Sporadic infantile bilateral necrosis is the sporadic form of infantile bilateral striatal necrosis (IBSN; see this term), a syndrome of bilateral symmetric spongy degeneration of the caudate nucleaus, putamen and globus pallidus characterized by developmental regression, choreoathetosis and dystonia progressing to spastic quadriparesis.

Epidemiology

Prevalence has been estimated at 1-9/1,000,000.

Clinical description

Sporadic IBSN can occur any time from the neonatal period through childhood and even in adolescence.

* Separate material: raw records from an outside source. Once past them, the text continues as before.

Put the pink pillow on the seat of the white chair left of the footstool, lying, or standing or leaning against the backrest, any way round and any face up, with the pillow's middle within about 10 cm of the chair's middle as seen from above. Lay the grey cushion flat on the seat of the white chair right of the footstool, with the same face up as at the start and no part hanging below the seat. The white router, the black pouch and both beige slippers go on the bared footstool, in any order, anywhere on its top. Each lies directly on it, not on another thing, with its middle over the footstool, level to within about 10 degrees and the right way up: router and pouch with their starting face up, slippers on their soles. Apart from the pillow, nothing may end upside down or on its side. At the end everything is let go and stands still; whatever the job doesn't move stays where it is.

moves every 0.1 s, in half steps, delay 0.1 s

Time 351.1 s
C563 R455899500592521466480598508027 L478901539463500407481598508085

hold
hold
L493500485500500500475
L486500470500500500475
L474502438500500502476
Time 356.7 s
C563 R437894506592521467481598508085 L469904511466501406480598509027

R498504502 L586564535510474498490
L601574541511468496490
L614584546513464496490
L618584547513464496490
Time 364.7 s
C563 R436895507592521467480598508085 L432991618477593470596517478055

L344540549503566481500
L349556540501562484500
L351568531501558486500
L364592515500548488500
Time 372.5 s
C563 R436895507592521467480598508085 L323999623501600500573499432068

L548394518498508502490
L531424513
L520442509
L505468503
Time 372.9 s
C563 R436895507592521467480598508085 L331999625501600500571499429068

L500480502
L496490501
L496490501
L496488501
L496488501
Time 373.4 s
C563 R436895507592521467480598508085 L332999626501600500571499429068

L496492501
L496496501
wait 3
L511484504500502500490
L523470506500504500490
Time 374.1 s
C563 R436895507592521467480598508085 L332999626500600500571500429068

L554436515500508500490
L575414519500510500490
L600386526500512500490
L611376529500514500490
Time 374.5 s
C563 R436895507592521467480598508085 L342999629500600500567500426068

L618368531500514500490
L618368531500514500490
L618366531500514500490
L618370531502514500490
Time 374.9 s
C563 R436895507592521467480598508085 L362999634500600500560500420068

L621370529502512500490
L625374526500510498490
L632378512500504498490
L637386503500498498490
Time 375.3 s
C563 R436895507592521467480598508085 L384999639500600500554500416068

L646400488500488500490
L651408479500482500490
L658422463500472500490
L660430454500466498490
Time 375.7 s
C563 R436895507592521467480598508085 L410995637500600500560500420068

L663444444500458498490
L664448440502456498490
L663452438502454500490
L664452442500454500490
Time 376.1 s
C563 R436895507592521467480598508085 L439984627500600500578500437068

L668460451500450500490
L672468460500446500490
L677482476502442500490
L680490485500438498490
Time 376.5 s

Clinical features include choreoathetosis, dystonia, rigidity, spasticity, dysphagia, optic atrophy, intellectual deficit, developmental regression of motor and verbal skills, failure to thrive, myoclonus, quadriparesis, cerebellar ataxia and nystagmus.

Etiology

The disease is associated with abrupt neurologic dysfunction following an acute systemic febrile illness such as a mycoplasma, measles or streptococcus infection.

Diagnostic methods

Diagnosis is based on clinical observation of choreoathetoid movements of the face, trunk and extremities and evidence of basal ganglia degeneration on CT and MRI images.

Differential diagnosis

Differential diagnoses include Wilson's disease, acute disseminated encephalomyelitis, neurodegeneration with brain iron accumulation, Leigh disease, juvenile Huntington chorea, methylmalonic aciduria, guanidinoacetate methyltransferase deficiency, glutaric acidemia I (see these terms), carbon monoxide intoxication, small vessel arteritis and trauma.

Management and treatment

Treatment is based on treatment of the causal infection.

Prognosis

Prognosis is variable, with either gradual improvement in symptoms and complete recovery, observed after recovery from the infection, or severe neurological sequelae.